Related ToolsChatgptClaude

Google's Gemma 4 Puts Agent-Capable AI on Your Laptop

Google DeepMind
Image: Google

Four models, all open, all capable of running AI agents on hardware you already own. That's the pitch behind Google's Gemma 4 family, released today.

The lineup covers a wide range of devices:

  • E2B and E4B - Two small dense models built for phones and laptops. Both handle text, image, and audio input natively, which is unusual for models this size. 128K token context window (roughly 300 pages of text).
  • A4B - A 26-billion parameter mixture-of-experts model (a design where only a portion of the model activates per query, keeping it fast) sized for consumer GPUs. 256K context window.
  • 31B dense model - The largest in the family, aimed at workstations and servers. Also 256K context.

Built for Agents, Not Just Chat

Every model in the Gemma 4 family supports function calling out of the box. Function calling is what lets an AI model actually do things - search the web, write to a database, control an app - rather than just generate text.
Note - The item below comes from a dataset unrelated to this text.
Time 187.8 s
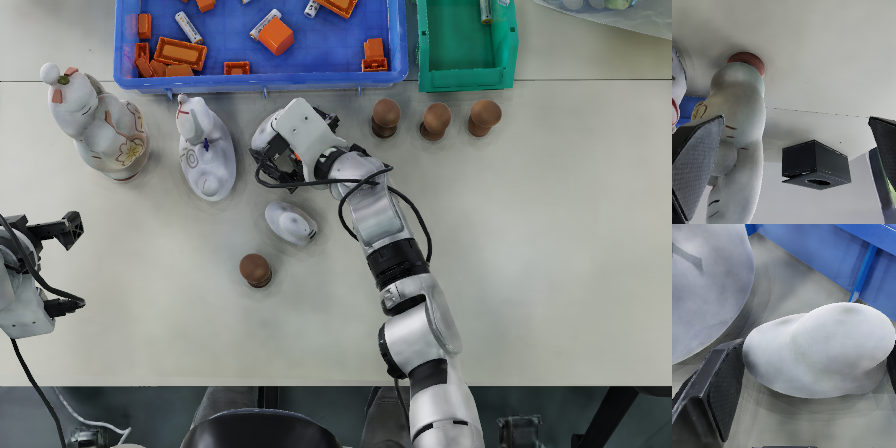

Most local models need extensive setup to handle this. Gemma 4 ships with it built in.

Each model also includes a toggleable "thinking mode" for chain-of-thought reasoning (where the model works through a problem step by step before answering). You get structured reasoning without needing a separate, larger model.
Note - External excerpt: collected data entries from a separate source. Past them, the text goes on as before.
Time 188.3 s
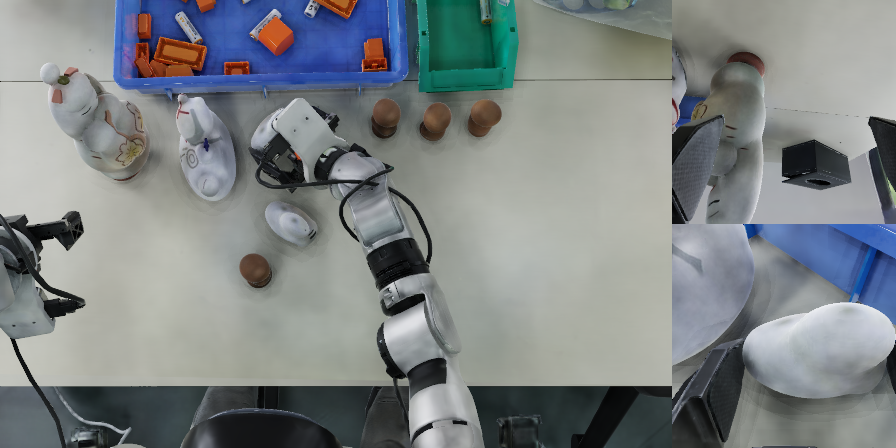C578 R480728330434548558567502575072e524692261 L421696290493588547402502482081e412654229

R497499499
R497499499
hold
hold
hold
What This Means for Local AI

The practical gap between cloud AI and local AI has been shrinking, but agent capabilities have lagged behind. Running a ChatGPT-style agent locally usually meant cobbling together function calling frameworks, dealing with inconsistent tool use, and accepting worse performance. Gemma 4 closes several of those gaps in a single release.

The E2B model running on a phone with native audio input is particularly interesting. That's a voice-capable AI agent running entirely on-device with no cloud round-trip, no API costs, and no data leaving the phone.

Google isn't the only one pushing local models - Meta's Llama and Microsoft's Phi families are both active - but Gemma 4's combination of multimodal input, native function calling, and a range of sizes from phone to server makes it the most agent-ready local model family available right now.